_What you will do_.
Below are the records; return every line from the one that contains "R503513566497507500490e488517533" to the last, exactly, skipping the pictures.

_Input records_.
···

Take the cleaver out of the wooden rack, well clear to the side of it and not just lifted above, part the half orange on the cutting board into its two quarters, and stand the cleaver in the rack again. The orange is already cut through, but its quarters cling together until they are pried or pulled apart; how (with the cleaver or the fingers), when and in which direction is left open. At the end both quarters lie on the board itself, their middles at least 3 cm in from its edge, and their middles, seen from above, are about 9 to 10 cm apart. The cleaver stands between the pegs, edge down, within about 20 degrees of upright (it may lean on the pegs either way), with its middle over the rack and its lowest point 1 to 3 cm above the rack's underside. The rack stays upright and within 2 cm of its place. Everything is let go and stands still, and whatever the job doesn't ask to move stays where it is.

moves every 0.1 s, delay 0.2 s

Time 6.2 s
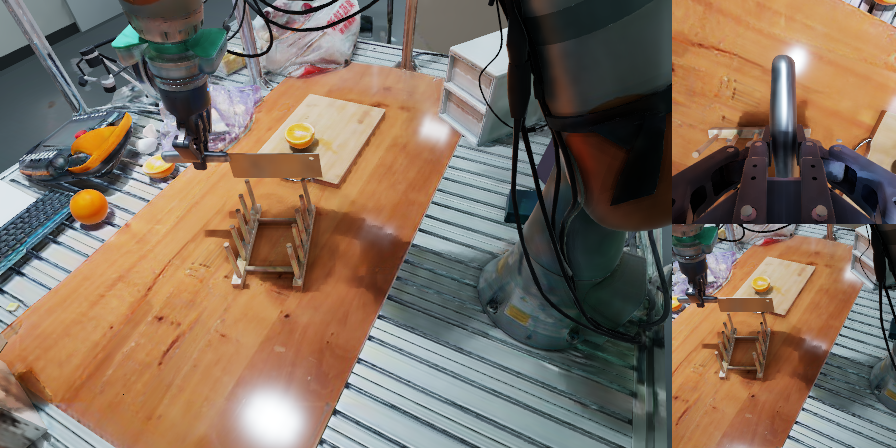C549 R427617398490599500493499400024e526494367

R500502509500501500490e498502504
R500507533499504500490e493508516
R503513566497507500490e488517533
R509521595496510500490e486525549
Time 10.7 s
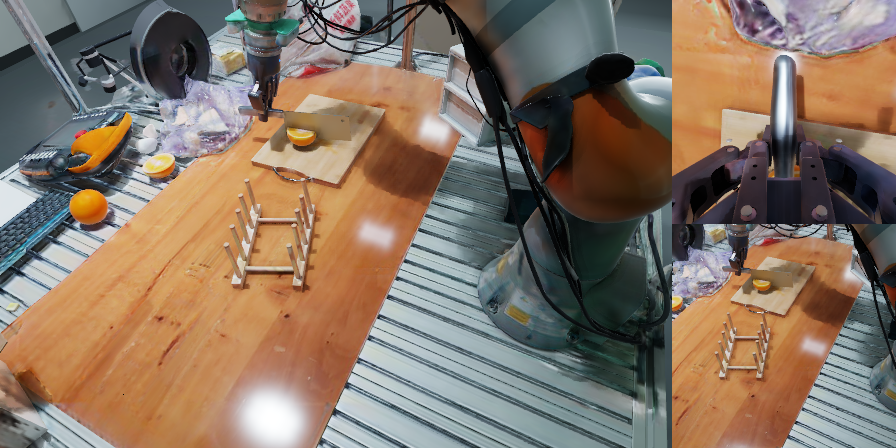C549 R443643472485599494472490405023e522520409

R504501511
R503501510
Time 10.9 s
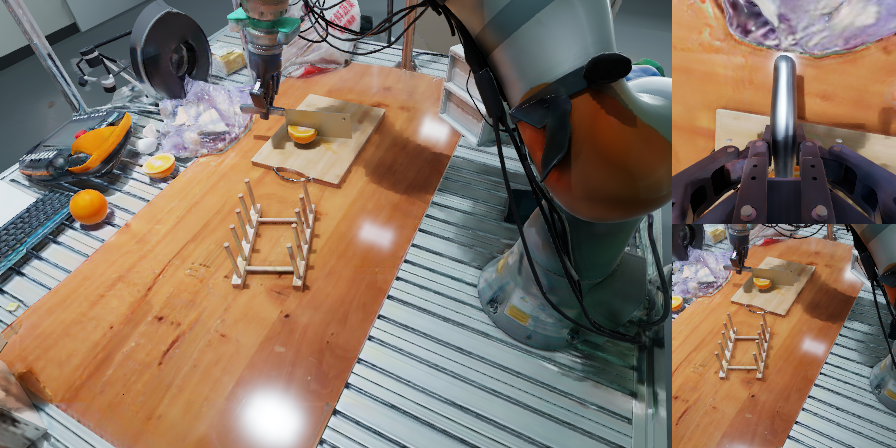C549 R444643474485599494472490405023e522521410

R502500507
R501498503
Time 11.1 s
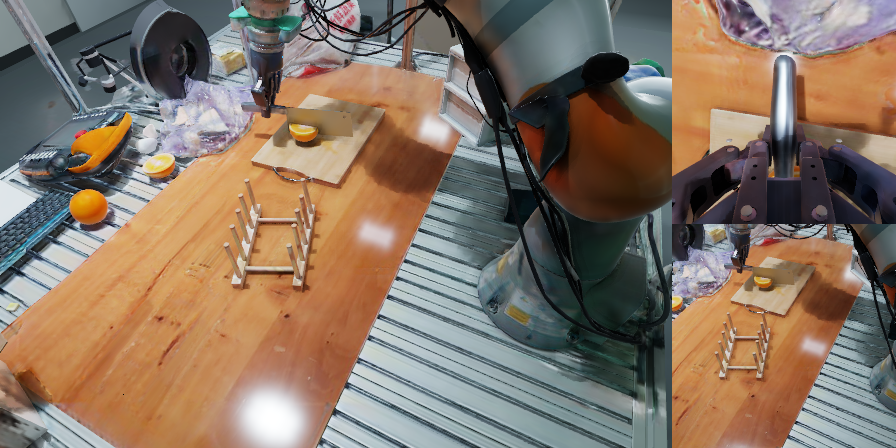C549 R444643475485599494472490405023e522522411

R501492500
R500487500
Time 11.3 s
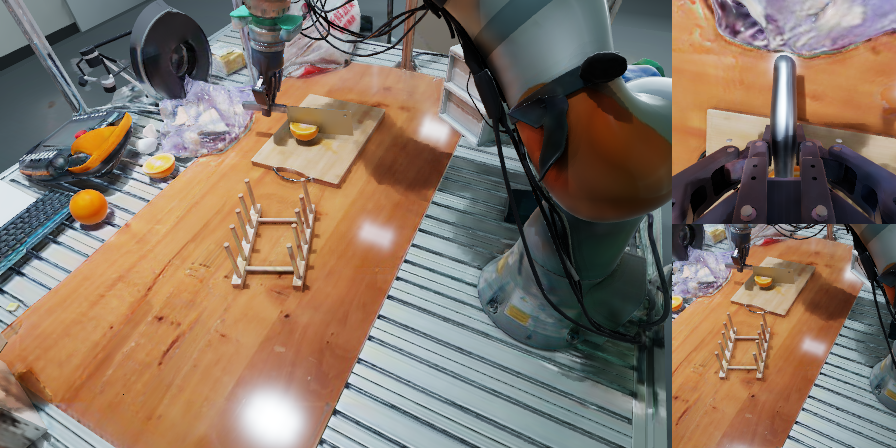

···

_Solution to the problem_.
R503513566497507500490e488517533
R509521595496510500490e486525549
Time 10.7 s
C549 R443643472485599494472490405023e522520409

R504501511
R503501510
Time 10.9 s
C549 R444643474485599494472490405023e522521410

R502500507
R501498503
Time 11.1 s
C549 R444643475485599494472490405023e522522411

R501492500
R500487500
Time 11.3 s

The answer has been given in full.